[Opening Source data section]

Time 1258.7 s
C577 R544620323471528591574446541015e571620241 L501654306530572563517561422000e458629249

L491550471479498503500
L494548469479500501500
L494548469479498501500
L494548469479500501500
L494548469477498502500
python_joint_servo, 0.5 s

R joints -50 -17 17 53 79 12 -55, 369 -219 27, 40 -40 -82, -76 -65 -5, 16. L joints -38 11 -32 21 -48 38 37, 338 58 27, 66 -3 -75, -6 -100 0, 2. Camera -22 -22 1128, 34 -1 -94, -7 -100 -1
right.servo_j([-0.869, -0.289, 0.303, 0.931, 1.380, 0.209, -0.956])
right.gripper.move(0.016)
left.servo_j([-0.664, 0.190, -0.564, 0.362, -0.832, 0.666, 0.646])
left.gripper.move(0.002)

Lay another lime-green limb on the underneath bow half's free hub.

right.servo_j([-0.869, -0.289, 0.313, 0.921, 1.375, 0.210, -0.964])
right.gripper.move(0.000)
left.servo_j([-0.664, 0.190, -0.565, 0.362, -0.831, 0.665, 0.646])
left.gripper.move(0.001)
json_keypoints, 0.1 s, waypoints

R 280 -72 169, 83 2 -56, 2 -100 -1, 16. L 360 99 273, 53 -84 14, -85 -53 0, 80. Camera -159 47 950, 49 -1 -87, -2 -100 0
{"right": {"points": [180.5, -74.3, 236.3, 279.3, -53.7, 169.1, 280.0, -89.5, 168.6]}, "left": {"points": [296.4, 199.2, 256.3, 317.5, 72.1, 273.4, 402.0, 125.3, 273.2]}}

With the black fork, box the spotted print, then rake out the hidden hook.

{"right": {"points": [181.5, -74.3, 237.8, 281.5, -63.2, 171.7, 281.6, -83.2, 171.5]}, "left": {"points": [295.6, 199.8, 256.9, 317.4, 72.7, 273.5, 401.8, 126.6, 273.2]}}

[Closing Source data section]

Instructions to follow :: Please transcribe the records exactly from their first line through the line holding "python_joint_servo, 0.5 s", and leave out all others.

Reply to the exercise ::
Time 1258.7 s
C577 R544620323471528591574446541015e571620241 L501654306530572563517561422000e458629249

L491550471479498503500
L494548469479500501500
L494548469479498501500
L494548469479500501500
L494548469477498502500
python_joint_servo, 0.5 s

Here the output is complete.